At this moment all locks are dropped and the RID's CD entry continues
to use the ASID.

The racing BTM flow now runs and will do your above:

arm_smmu_mmu_notifier_get()
 arm_smmu_alloc_shared_cd()
  arm_smmu_share_asid():
    arm_smmu_update_ctx_desc_devices() <<- Does nothing due to list_del above
    arm_smmu_tlb_inv_asid() <<-- Woops, we are invalidating an ASID that is still in a CD!
 arm_smmu_write_ctx_desc() <<-- Install a new translation on a PASID's CD

Now the HW can observe two installed CDs using the same ASID but they
point to different translations. This is illegal.

> Clear CD

Now we remove the RID CD, but it is too late, the PASID CD is already
installed.

ASID/VMID lifecycle must be strictly contained to ensure the cache
remains coherent:

1. All programmed STE/CDs using the ASID/VMID must always point to the
   same translation

2. All references to a ASID/VMID must be removed from their STE/CDs
   before the ASID is flushed

3. The ASID/VMID must be flushed before it is assigned to a STE/CD
   with a new translation.

We solve this by requiring that the arm_smmu_asid_lock must be held
such that the smmu_domains->devices list AND the actual content of the
CD tables are always observed to be consistent.

Jason
Mostafa Saleh Feb. 13, 2024, 1:30 p.m. UTC | #3
On Thu, Feb 01, 2024 at 09:24:43AM -0400, Jason Gunthorpe wrote:
> On Thu, Feb 01, 2024 at 12:15:53PM +0000, Mostafa Saleh wrote:
> > Hi Jason,
> > 
> > On Thu, Jan 25, 2024 at 07:57:16PM -0400, Jason Gunthorpe wrote:
> > > The BTM support wants to be able to change the ASID of any smmu_domain.
> > > When it goes to do this it holds the arm_smmu_asid_lock and iterates over
> > > the target domain's devices list.
> > > 
> > > During attach of a S1 domain we must ensure that the devices list and
> > > CD are in sync, otherwise we could miss CD updates or a parallel CD update
> > > could push an out of date CD.
> > > 
> > > This is pretty complicated, and almost works today because
> > > arm_smmu_detach_dev() removes the master from the linked list before
> > > working on the CD entries, preventing parallel update of the CD.
> > > 
> > > However, it does have an issue where the CD can remain programed while the
> > > domain appears to be unattached. arm_smmu_share_asid() will then not clear
> > > any CD entriess and install its own CD entry with the same ASID
> > > concurrently.
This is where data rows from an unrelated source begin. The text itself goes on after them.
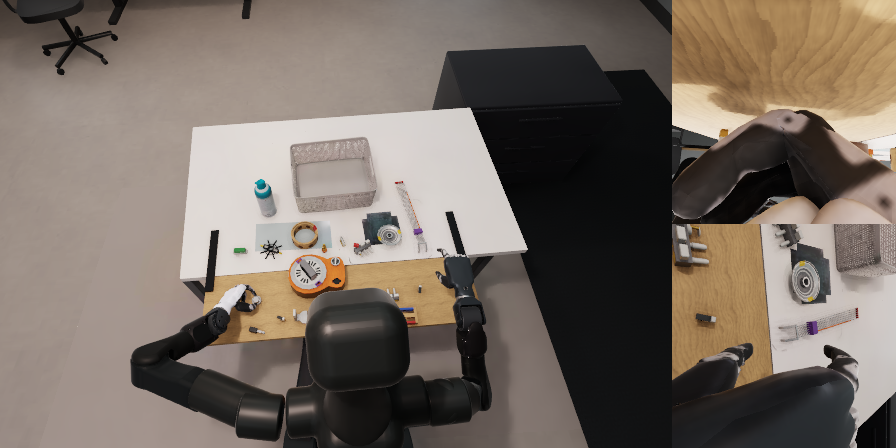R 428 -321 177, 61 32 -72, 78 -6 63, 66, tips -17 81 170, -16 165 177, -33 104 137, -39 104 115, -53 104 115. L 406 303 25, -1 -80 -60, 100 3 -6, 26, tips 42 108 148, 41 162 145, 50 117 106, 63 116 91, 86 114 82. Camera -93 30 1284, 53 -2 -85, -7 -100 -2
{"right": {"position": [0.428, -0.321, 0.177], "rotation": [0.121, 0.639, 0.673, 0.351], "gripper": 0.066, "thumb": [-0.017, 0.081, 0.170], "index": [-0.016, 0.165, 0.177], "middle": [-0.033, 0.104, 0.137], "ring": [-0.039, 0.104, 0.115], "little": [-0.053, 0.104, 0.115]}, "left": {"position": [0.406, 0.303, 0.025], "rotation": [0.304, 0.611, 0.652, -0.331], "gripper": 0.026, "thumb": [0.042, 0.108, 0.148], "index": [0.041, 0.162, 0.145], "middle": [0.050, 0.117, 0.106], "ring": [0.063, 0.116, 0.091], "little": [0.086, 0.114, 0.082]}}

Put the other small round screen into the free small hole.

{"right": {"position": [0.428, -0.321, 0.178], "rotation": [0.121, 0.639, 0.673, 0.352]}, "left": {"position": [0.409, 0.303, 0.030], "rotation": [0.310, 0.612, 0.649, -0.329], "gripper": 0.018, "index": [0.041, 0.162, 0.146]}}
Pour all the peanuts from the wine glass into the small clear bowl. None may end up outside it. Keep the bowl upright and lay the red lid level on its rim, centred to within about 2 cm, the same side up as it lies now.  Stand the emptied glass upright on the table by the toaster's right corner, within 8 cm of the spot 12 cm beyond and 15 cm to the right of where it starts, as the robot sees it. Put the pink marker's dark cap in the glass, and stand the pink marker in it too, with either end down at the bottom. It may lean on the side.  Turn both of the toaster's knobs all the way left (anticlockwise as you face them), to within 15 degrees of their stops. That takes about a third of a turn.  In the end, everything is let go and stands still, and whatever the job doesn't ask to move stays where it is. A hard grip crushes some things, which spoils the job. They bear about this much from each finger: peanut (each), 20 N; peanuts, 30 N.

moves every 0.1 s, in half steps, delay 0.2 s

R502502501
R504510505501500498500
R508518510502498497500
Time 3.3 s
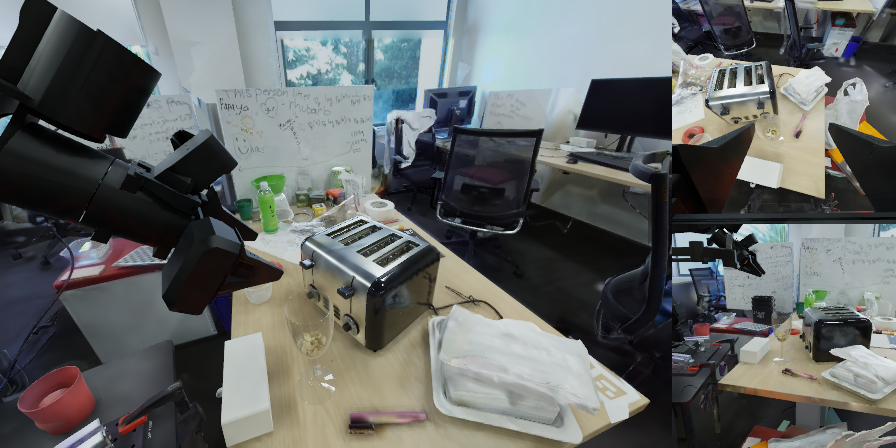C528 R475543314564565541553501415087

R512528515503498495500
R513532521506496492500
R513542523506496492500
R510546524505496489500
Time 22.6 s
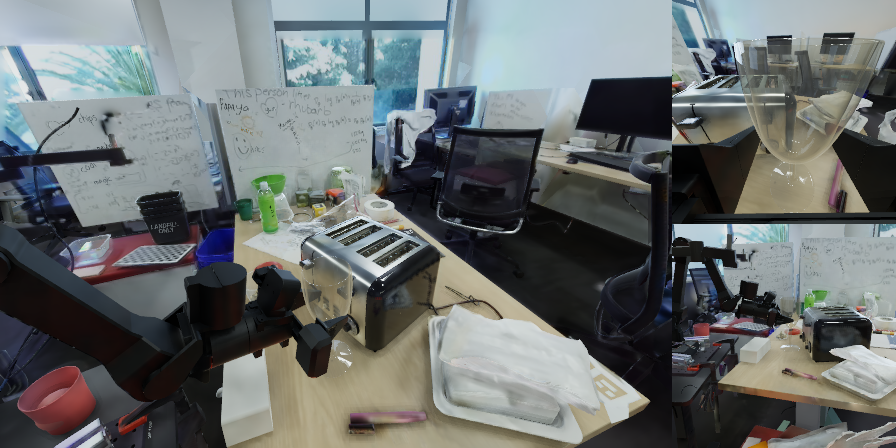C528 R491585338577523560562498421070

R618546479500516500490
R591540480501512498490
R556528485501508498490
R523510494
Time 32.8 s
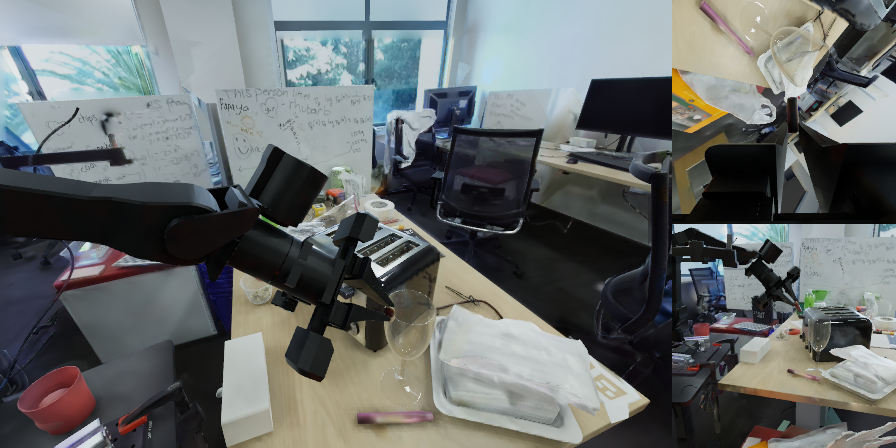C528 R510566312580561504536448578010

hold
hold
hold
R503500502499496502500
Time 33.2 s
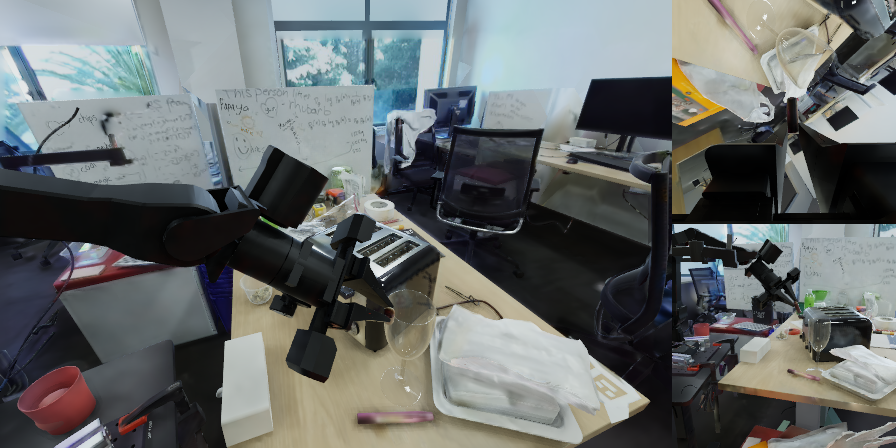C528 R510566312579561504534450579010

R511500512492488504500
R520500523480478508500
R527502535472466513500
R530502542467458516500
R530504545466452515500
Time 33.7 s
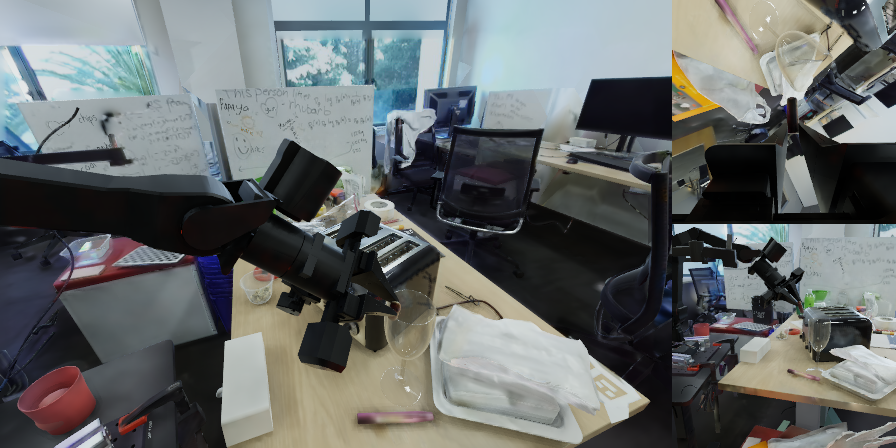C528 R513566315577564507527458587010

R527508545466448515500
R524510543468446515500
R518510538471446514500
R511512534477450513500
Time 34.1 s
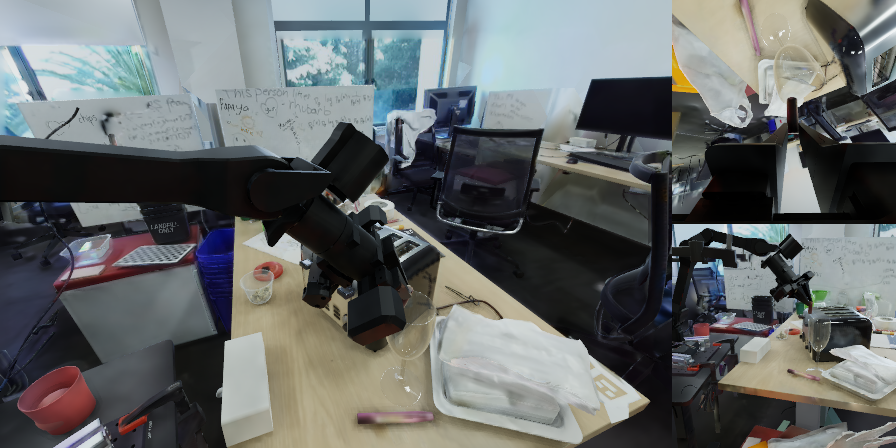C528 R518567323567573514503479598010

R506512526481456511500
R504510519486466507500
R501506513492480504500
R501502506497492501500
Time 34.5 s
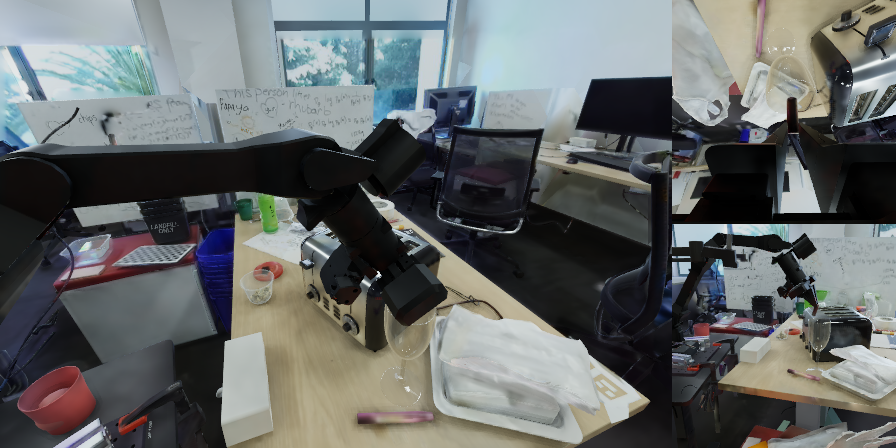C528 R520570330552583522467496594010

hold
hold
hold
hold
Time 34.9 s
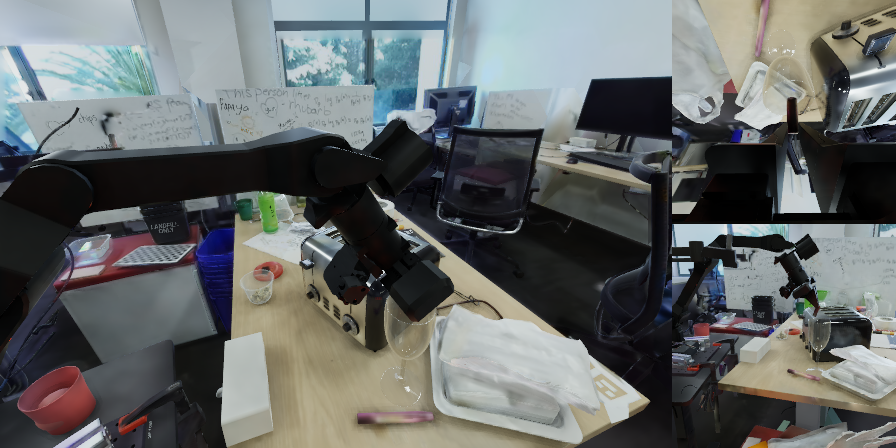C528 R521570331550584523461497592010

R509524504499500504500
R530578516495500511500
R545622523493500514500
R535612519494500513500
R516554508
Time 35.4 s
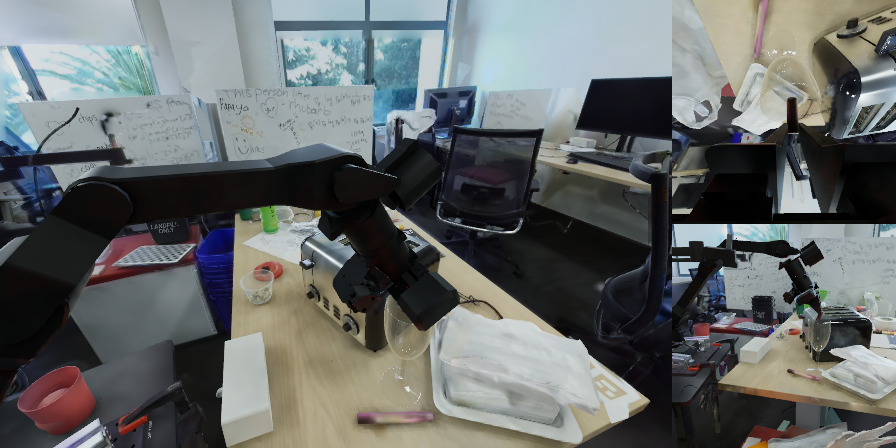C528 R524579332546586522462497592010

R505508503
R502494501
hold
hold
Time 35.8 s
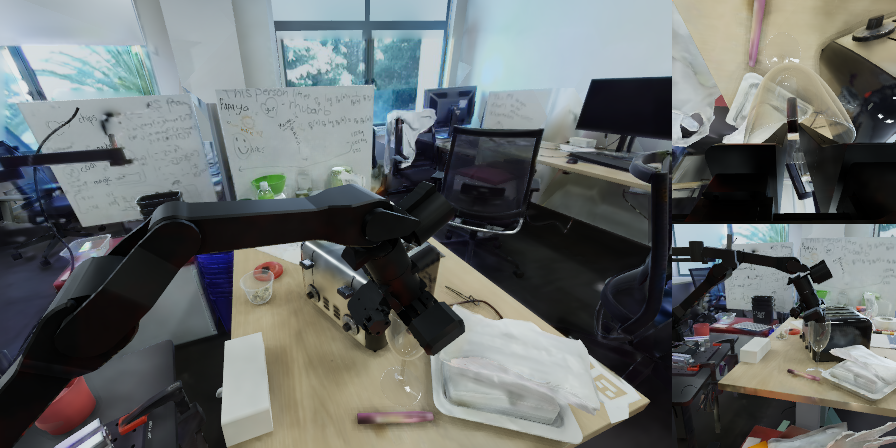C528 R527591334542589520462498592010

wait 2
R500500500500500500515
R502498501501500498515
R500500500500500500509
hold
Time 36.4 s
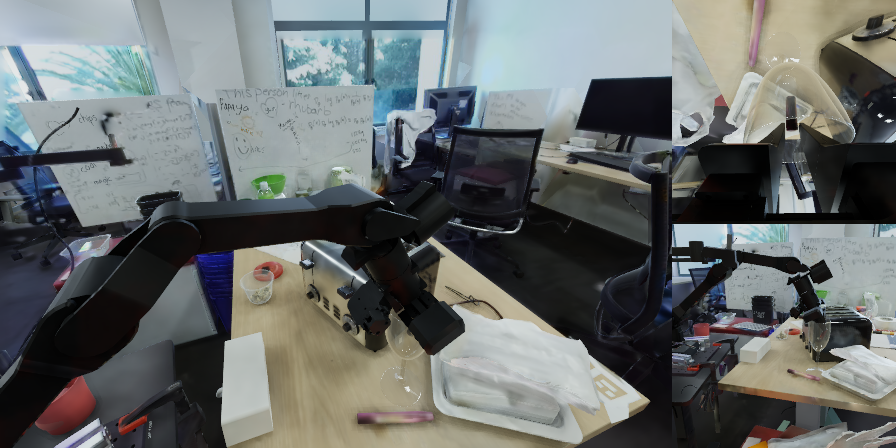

This creates a small race window where the IOMMU can see two
> > > ASIDs pointing to different translations.
> > 
> > I don’t see the race condition.
> > 
> > The current flow is as follows,
> > For SVA, if the asid was used by domain_x, it will do:
> > 
> > lock(arm_smmu_asid_lock)
> > Alloc new asid and set cd->asid.
> > lock(domain_x->devices_lock)
> > Write new CD with the new asid
> > unlock(domain_x->devices_lock)
> > unlock(arm_smmu_asid_lock)
> > 
> > For attach_dev (domain_y), if the device was attached to domain_z
> > //Detach old domain
> > lock(domain_z->devices_lock)
> > Remove master from old domain
> > unlock(domain_z->devices_lock)
> 
> At this moment all locks are dropped and the RID's CD entry continues
> to use the ASID.
> 
> The racing BTM flow now runs and will do your above:
> 
> arm_smmu_mmu_notifier_get()
>  arm_smmu_alloc_shared_cd()
>   arm_smmu_share_asid():
>     arm_smmu_update_ctx_desc_devices() <<- Does nothing due to list_del above
>     arm_smmu_tlb_inv_asid() <<-- Woops, we are invalidating an ASID that is still in a CD!
>  arm_smmu_write_ctx_desc() <<-- Install a new translation on a PASID's CD
> 
> Now the HW can observe two installed CDs using the same ASID but they
> point to different translations. This is illegal.
> 
> > Clear CD
> 
> Now we remove the RID CD, but it is too late, the PASID CD is already
> installed.
> 
> ASID/VMID lifecycle must be strictly contained to ensure the cache
> remains coherent:
> 
> 1. All programmed STE/CDs using the ASID/VMID must always point to the
>    same translation
> 
> 2. All references to a ASID/VMID must be removed from their STE/CDs
>    before the ASID is flushed
> 
> 3. The ASID/VMID must be flushed before it is assigned to a STE/CD
>    with a new translation.
> 
> We solve this by requiring that the arm_smmu_asid_lock must be held
> such that the smmu_domains->devices list AND the actual content of the
> CD tables are always observed to be consistent.
> 
> Jason

I see, thanks a lot for the detailed explanation. 
Maybe this can be added to the change log, so it’s documented somewhere.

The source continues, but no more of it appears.